Увидев табличку «Приют» над входной дверью, я закричала:
— Пожалуйста, пожалуйста, не заставляйте меня заходить внутрь! Я не сирота! Моя мать не умерла! Я не сирота! Просто она в больнице и не может заботиться обо мне. Пожалуйста, не заставляйте меня жить в сиротском приюте!
Это не помогло. Меня затащили в интернат, где вместо Нормы Джин появилась анонимная сирота номер 3463. Я продолжала кричать, но меня отвели в мрачное серое общежитие с двадцатью семью кроватями. Моя стояла у окна, с видом на киностудию, где когда-то работала моя мать. Я смотрела на нее каждую свободную минуту, чтобы еще раз убедиться, что у меня действительно была мать. Я чувствовала себя настолько несчастной, что каждый вечер, ложась в постель, я накрывалась одеялом с головой, чтобы никто не услышал моих рыданий.
Весь первый год меня мучили кошмары, практически, каждую ночь. В одном из них, который я называю «Дрейф в море снов», я плыла одна в шлюпке посреди огромного океана. Я вглядывалась вдаль, но не видела никого и ничего. Мне нужно было весло, чтобы грести, но в лодке его не оказывалось. Я кричала:
— Помогите мне! Помогите мне! Я слишком мала, чтобы самостоятельно найти дорогу домой!

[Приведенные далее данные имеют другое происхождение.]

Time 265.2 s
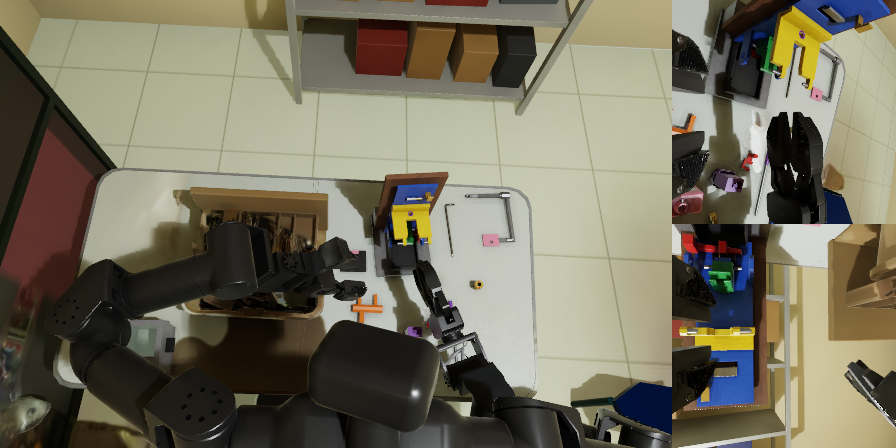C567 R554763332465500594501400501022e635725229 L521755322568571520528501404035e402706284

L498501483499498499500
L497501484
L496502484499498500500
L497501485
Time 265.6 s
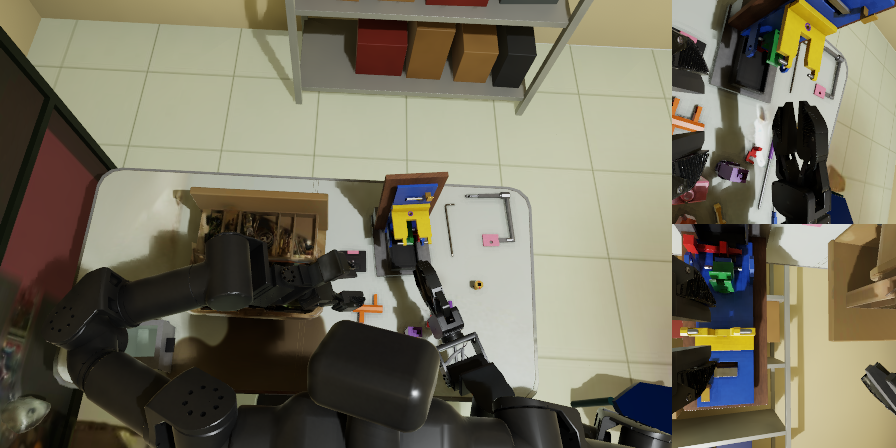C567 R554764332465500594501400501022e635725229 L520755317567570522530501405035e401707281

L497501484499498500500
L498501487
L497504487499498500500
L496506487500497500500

Я просыпалась прежде, чем кто-то приходил мне на помощь. Кошмары так пугали меня, что я подкладывала под простынь кусочки гравия, собранные во дворе, чтобы не засыпать.
Просыпаясь так несколько дней подряд, я думала, что умерла. Я ничего не чувствовала, и казалось, что мое тело больше мне не принадлежит. Я была не против. По крайней мере, если бы я действительно умерла, ничто больше не могло бы причинить мне боль. Затем я погружалась в мир моих фантазий, где я была так красива, что все оборачивались, когда я проходила мимо. Когда это не помогало, я насыпала песок в мои карманы, чтобы его тяжесть напоминала мне о реальности. Я до сих пор делаю это иногда.
— Это помогает? — спросила я.
— Ну, я больше не верю фантазиям, — ответила она.
На следующем сеансе Мэрилин, которая быстро набирала опыт в психоанализе, продолжила рассказ об истории своей жизни… и свои воспоминания.
— Я называю это «Сон умирающего ребенка». Он не был таким приятным, как сон о Джин Харлоу, и совсем короткий, поэтому даже я поняла его смысл. Мне снился умирающий ребенок, которого никто не пытается спасти.
Мои глаза наполнились слезами. Если бы только я могла помочь тому умирающему ребенку!
— Я лежала, свернувшись под одеялом, до последней минуты, — рассказывала Мэрилин, — затем вскакивала и бежала в ванную с другими девочками чистить зубы и язык. Я никогда не забывала поскоблить мой язык, потому что медсестра, которая работала в приюте, каждый день проверяла языки всех детей, когда мы уходили в школу, и если у какой-нибудь девочки оставались следы налета, она заставляла ее принимать касторовое масло. Поверьте, я добросовестно скоблила свой каждый день!
После того как осмотр заканчивался, мы шли в школу на улице Виноградной лозы, которая стала для меня суровым испытанием с того самого момента, как я переступила ее порог. Все девочки, кроме приютских, были одеты в хлопчатобумажные платья прекрасных расцветок. Мы всегда носили полинявшую синюю униформу. Другие девочки надсмехались над нами, показывая на нас пальцами и хихикая:
— Хи-хи, они из приюта! Они выглядят так, словно одевались на одной помойке!
По сей день я ни за что на свете не надену этот мрачный синий цвет.
В приюте мне приходилось мыть сто чашек, сто тарелок, сто ножей, вилок и ложек три раза в день, семь дней в неделю. За эту работу мне платили огромную сумму — пять центов в месяц, четыре из которых я должна была положить в блюдо для пожертвований в церкви. Боже, как я была богата! Цент в месяц. Никогда раньше у меня не было таких денег! Я ходила в кондитерский магазин и покупала красный леденец на палочке, стараясь лизать его не больше пяти раз в день, чтобы растянуть удовольствие. Иногда мне приходило в голову, что девизом моей жизни будет фраза: «Жизнь — горька, так какого черта!» — и съедала весь леденец за один раз. И всю оставшуюся часть месяца мне было еще грустнее.